Abstract

We examine a firm's repurchase and acquisition decision in a cash payout framework with a focus on the interaction between corporate finance and governance. A comparison of repurchase and acquisition gives us a unique perspective in a sense that they both deal with the question of how to expend cash in a hierarchy of spending priorities that involve decisions not only about payout policy but also on investment strategies. Ours is the first empirical study to investigate a possible pecking order among a set of cash spending options as recently documented in a field survey of financial executives. We find evidence that both repurchase and acquisition will not be considered until cash requirements of internal investment, dividend payout and debt reduction have been satisfied. Furthermore, repurchase is of secondary importance to acquisition in that the former is usually initiated only after substantial amount of cash are accumulated while the latter can be prompted when strong free cash flow starts to generate. This also points to the observation that repurchase firms are often bigger with more cash, better operating performance and low debt, signs of firms that are in later stages of the life cycle. Our results from the study of repurchase in conjunction with cash acquisitions prove to be particularly enlightening in the context of free cash flow hypothesis (Jensen 1986). We conjecture that managers are prone to wasting free cash on acquisitions when cash flow is strong and it is only when cash stock begins to pile up that they are thinking about paying back extra cash to shareholders.

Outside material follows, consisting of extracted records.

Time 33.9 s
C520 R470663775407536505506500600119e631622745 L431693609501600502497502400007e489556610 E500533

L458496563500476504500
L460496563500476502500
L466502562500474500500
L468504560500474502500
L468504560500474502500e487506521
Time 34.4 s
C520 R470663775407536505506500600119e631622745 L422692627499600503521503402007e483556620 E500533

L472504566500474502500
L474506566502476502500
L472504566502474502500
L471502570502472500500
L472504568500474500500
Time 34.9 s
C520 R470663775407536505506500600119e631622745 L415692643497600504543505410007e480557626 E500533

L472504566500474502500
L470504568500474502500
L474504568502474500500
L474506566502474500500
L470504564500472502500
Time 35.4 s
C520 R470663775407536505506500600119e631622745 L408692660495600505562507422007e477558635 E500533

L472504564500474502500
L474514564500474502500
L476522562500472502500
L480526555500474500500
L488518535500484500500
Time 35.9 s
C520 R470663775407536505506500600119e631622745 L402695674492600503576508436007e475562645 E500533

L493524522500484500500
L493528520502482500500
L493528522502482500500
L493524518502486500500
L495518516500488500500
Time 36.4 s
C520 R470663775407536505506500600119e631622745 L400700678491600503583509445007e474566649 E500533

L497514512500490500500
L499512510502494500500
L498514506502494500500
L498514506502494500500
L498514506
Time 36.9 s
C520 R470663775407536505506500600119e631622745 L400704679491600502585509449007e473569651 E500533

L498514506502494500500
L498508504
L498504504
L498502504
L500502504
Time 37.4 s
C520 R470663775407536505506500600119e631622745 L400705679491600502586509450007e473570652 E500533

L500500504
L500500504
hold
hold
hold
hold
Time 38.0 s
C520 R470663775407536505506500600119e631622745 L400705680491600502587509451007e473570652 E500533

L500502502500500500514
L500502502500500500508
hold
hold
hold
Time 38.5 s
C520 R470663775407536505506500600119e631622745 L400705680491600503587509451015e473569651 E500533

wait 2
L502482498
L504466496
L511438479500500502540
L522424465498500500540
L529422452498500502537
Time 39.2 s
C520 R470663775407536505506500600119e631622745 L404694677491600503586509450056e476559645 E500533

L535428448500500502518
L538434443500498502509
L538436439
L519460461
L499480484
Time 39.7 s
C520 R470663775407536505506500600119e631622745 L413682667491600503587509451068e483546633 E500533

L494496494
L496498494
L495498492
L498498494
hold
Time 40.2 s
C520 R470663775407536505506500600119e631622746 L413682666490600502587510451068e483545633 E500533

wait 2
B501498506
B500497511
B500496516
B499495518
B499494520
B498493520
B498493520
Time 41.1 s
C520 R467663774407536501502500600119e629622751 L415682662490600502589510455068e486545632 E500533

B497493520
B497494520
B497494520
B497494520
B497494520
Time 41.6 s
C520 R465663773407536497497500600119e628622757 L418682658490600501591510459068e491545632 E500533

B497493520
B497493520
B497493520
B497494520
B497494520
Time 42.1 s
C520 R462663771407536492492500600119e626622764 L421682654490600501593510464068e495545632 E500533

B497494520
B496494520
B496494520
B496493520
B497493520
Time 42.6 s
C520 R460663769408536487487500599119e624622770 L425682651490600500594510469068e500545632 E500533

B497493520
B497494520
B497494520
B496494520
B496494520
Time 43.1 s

This is a strong version of free cash problem as originally pointed out by Jensen. To mitigate the agency problem as manifested by value destroying acquisitions and facilitate repurchase as a way of giving value back to shareholders, the classic theories that propose more management ownership and advocate greater role of institution monitoring seem to be supported in our empirical exercises. Our event study results buttress the assumption that repurchase is more value enhancing than acquisition in that it may alleviate the agency problem of free cash flow.